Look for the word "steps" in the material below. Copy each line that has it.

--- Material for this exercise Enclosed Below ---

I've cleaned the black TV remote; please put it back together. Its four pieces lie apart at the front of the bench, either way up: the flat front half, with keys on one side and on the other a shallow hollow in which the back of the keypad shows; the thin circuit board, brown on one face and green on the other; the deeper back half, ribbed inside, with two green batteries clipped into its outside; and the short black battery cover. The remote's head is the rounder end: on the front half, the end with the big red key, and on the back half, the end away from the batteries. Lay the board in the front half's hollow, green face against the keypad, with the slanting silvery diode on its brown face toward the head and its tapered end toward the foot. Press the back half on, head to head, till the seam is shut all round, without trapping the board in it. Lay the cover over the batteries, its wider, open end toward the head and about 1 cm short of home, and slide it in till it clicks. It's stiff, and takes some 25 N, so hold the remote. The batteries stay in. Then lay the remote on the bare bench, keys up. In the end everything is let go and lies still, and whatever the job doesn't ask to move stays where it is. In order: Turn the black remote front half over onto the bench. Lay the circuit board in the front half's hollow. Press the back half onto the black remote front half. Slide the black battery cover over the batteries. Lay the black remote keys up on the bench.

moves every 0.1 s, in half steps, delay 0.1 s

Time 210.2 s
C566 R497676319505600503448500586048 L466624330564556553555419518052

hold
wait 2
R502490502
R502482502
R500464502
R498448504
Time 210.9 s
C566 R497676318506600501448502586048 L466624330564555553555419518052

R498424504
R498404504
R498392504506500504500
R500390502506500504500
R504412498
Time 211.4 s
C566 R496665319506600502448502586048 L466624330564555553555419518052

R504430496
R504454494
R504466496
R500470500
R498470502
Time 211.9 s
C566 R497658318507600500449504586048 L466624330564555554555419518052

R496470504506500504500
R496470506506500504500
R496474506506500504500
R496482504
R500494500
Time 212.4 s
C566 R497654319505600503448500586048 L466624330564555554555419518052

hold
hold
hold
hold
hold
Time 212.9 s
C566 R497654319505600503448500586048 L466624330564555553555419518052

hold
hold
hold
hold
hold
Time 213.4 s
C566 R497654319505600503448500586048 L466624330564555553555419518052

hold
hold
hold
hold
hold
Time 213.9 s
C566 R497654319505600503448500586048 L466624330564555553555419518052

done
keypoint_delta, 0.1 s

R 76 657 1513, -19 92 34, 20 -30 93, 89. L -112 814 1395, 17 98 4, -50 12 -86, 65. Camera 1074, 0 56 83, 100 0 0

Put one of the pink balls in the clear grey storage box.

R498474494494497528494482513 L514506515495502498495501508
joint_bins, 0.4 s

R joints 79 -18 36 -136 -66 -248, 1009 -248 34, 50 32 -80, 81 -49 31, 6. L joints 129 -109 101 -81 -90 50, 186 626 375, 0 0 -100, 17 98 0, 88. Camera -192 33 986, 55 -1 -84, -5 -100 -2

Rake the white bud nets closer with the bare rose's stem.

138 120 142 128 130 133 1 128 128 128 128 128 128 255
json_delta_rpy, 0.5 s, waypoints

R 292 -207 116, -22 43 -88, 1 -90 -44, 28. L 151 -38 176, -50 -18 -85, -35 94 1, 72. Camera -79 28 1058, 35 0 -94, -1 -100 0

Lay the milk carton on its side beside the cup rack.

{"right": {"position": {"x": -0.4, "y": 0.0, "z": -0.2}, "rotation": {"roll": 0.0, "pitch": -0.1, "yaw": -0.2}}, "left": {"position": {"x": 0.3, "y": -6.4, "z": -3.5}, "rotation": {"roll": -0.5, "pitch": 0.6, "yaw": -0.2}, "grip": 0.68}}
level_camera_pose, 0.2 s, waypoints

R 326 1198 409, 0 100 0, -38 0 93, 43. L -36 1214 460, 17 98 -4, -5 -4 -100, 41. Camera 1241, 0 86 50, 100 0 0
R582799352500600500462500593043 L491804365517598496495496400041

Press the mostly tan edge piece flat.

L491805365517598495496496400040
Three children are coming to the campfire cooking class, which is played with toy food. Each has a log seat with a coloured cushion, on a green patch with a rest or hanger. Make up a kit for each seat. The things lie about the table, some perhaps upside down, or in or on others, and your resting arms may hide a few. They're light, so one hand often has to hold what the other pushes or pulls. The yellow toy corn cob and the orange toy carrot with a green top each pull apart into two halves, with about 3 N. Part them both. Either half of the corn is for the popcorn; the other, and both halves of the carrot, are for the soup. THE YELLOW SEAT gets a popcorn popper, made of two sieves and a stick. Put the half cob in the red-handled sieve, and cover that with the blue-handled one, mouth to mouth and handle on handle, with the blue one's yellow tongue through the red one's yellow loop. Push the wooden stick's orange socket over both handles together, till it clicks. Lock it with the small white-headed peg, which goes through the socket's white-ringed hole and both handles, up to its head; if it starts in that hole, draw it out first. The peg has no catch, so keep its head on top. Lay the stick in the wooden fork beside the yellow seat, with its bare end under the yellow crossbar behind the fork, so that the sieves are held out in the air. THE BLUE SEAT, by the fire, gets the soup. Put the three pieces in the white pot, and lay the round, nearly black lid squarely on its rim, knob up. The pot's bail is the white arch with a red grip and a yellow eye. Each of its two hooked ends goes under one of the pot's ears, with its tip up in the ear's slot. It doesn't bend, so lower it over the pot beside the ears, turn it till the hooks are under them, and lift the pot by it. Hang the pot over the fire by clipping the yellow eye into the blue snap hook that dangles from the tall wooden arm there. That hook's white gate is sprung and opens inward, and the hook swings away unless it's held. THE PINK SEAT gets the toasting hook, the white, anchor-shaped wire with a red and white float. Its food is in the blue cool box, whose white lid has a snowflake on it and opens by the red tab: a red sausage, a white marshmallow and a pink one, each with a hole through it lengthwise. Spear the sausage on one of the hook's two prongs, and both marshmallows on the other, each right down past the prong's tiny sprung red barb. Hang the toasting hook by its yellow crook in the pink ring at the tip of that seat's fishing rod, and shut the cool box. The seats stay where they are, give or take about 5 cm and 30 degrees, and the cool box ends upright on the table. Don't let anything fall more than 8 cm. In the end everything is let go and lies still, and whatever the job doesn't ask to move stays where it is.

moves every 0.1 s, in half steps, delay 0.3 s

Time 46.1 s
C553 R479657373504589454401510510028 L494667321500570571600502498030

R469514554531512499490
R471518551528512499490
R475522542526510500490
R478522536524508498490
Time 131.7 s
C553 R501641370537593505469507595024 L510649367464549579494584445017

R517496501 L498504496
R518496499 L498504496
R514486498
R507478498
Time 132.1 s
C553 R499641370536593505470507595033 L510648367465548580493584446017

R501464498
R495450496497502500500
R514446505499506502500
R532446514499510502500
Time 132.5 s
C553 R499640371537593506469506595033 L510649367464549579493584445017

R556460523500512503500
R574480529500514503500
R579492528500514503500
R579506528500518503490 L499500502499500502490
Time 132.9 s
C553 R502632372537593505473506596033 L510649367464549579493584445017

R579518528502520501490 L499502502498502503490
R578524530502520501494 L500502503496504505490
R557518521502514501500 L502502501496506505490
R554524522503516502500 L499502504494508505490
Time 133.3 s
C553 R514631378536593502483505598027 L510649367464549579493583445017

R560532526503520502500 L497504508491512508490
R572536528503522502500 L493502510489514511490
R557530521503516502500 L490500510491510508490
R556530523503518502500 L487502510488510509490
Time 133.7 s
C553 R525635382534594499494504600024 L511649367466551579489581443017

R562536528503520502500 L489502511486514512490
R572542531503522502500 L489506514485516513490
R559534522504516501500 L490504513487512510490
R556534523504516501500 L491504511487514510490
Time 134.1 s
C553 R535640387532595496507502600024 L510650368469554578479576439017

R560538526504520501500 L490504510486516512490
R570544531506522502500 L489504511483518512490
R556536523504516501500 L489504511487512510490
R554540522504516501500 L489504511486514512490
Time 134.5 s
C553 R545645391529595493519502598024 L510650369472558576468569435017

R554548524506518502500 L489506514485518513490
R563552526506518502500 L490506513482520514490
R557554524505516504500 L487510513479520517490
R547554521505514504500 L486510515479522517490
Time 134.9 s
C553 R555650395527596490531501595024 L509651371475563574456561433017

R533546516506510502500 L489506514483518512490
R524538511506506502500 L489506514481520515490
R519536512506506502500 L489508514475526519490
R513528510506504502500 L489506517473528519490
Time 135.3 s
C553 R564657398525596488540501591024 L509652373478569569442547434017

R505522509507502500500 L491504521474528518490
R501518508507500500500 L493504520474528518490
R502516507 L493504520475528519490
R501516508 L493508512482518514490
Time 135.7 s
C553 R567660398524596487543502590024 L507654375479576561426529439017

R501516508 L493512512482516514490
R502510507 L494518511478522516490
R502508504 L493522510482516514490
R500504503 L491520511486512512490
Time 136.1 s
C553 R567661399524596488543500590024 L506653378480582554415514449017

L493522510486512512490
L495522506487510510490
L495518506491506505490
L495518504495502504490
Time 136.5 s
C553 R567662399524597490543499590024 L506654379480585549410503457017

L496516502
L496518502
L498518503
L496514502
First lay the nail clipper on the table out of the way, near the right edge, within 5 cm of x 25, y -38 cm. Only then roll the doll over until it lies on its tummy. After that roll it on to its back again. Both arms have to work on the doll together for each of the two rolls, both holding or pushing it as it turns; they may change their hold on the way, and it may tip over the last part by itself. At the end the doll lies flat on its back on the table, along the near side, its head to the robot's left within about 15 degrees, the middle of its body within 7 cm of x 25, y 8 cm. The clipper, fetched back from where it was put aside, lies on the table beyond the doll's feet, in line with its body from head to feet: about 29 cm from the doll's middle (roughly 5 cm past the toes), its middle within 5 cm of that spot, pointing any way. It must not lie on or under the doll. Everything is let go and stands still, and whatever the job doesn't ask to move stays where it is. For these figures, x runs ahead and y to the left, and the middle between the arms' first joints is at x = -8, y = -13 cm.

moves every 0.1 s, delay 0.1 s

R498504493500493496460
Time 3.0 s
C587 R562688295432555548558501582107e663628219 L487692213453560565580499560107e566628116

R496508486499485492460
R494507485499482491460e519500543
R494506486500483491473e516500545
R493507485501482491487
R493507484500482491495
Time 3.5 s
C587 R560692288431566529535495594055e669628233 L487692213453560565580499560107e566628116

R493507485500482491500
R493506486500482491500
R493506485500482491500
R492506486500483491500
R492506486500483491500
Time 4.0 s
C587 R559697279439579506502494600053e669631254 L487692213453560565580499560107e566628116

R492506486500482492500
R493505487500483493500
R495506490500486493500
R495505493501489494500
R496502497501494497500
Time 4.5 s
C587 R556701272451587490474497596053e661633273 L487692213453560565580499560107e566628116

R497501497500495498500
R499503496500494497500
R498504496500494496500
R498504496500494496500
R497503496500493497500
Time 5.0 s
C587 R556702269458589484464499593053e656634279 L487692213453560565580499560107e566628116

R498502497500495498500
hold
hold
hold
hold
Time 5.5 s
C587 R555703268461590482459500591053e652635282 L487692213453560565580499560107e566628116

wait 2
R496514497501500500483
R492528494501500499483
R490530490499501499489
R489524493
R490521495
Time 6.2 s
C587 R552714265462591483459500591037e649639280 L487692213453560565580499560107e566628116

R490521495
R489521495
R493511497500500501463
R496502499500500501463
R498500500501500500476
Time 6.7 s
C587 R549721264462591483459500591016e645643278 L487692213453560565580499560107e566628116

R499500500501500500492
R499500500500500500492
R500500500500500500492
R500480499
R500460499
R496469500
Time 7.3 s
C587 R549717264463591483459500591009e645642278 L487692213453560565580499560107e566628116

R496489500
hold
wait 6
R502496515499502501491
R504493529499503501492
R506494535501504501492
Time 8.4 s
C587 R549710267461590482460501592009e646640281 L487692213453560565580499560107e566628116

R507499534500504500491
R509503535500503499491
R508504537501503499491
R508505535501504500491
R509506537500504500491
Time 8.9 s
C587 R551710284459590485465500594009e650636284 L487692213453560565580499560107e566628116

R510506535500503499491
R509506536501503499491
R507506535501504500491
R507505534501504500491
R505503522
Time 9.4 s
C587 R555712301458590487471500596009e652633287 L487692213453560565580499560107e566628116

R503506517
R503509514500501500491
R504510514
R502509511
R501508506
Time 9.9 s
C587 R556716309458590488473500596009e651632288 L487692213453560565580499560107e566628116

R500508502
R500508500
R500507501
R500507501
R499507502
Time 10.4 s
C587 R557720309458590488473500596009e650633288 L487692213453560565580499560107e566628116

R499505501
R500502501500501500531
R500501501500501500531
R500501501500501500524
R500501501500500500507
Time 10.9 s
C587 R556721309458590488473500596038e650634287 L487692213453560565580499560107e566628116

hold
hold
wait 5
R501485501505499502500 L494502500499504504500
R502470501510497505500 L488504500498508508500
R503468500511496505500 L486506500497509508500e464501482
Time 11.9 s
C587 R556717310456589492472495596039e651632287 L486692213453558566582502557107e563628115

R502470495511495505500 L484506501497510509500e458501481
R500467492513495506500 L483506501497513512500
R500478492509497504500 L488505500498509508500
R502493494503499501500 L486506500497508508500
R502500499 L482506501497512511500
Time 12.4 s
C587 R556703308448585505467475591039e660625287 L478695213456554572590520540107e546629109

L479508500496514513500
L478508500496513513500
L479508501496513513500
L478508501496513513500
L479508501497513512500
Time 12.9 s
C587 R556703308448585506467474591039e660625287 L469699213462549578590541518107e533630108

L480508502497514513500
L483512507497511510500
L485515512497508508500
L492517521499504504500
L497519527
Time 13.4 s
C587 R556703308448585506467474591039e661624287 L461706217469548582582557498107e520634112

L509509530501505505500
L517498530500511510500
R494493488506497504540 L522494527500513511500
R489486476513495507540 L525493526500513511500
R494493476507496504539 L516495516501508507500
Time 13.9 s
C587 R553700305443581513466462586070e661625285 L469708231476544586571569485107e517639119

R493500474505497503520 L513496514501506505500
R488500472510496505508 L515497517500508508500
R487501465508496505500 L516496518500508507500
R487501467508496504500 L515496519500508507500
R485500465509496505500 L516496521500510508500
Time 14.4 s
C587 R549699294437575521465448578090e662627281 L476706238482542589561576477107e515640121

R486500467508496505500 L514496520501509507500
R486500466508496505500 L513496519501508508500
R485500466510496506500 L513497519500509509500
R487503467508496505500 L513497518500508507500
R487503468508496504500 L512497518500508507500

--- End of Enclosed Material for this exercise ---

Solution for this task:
moves every 0.1 s, in half steps, delay 0.1 s
moves every 0.1 s, in half steps, delay 0.3 s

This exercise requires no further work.